Proseguii con la letture dei romanzi della Lessing – ne ha scritti più di 50 – entrando nel mondo di un suo  altro personaggio che vive in Sudafrica, Martha Quest.
 E non poteva mancare il suo libro sui gatti. Doris Lessing ha convissuto con gatti, come sto facendo io con Mimilla.
 L’unico libro che posseggo invece è questo “Racconti londinesi“, comprato perchè pensavo alla “mia swinging London” di fine anni ’60. Infatti, ancor prima di leggerlo, ne regalai una copia alla mia “compagna di avventure”, Giuliana. Diversa atmosfera. Noi, spensierate ventenni alla pari, il cui solo compito era di accudire qualche bebè , di seguire un corso di lingua e poi andare alla ricerca dei Beatles, di amici, di gadget londinesi, di mostre, di tutto ciò che era il nostro vissuto letterario inglese. Eravamo delle osservatrici ilari, gioiose, per cui tutto sembrava bello: gli speakers  nell’Hyde Park corner, il teatro, gli incontri al British Council, le passeggiate fra i monumenti di una Londra che era, e per noi è tuttora, parte di un giovanile sogno mai ripudiato.
Doris Lessing osserva con acutezza di donna matura e   di scrittrice sensibile e attenta la Londra multiculturale degli anni ’80. Non c’è più una popolazione omogenea di puri British, però neppure quando c’eravamo noi, era così. Quanti amici indiani, cambogiani, pakistani, italiani, spagnoli incontrammo!
Qui la vita viene racchiusa in brevi mappe geografiche: un caffè, una stazione della metropolitana, qualche quartiere londinese, gli innumerevoli parchi dove passeggiare. Ci sono gestori greci, turchi, clienti tedeschi o  di altre culture.
Ma questo libro poteva benissimo avere un altro titolo.  (Infatti Giuliana rimase delusa: avrebbe voluto ripercorrere con la minigonna e le nostre fresche speranze Carnaby Street, Portobello…)
Ciò che qui viene raccontato è la vita dell’umanità : diverse etnie che si incontrano e si scontrano, diversi  comportamenti sociali , difficoltà di inserimento dei nuovi immigrati, sventure del sesso più debole: ragazzine che rimangono incinte, mogli abbbandonate, bambini vittime dell’egoismo dei genitori.

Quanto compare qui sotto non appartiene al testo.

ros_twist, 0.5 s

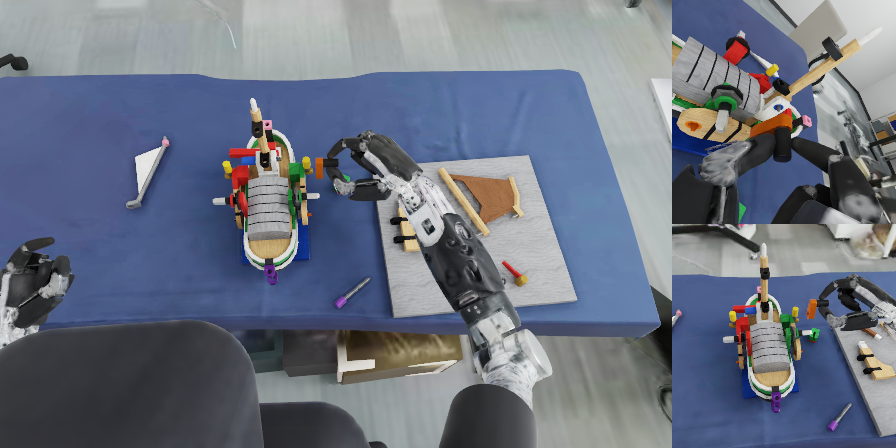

Diciotto racconti, alcuni intensi e drammatici, altri che scivolano attraverso lo sguardo dell’Osservatrice che scrive la quale so trova  sempre accanto ai personaggi che  incontra in un bar, nel parco, in metropolitana e dei quali  riesce a scoprire con scientifica perspicacia  l’evolversi delle loro situazioni.
Uno spiare empatico, attento per fare di questi avvenimenti un paradigma dell’esistenza umana. Titoli lapidari: “Passerotti”, “Leo”,”Il nuovo caffè” , “Tra le rose” “Temporali” tutti scenari o teatri di accadimenti che come frecce vanno dritti al cuore sconvolgendone le aspettative.
Acutissima Doris Lessing, che nel 2007 vinse il Nobel per la letteratura, ma che talvolta scuote il nostro”voler stare tranquilli”, non voler vedere tutte le scomode verità . Meglio far finta di nulla? Meglio “veleggiare” come facevamo noi ragazzine beat, un po’ incoscienti, fiduciose  e superficiali?
 Dice un personaggio del suo ultimo raccontino: “Persone civili”:
“Forse non è sempre un vantaggio essere tanto inesorabilmente perspicaci.”
*Che ne pensate?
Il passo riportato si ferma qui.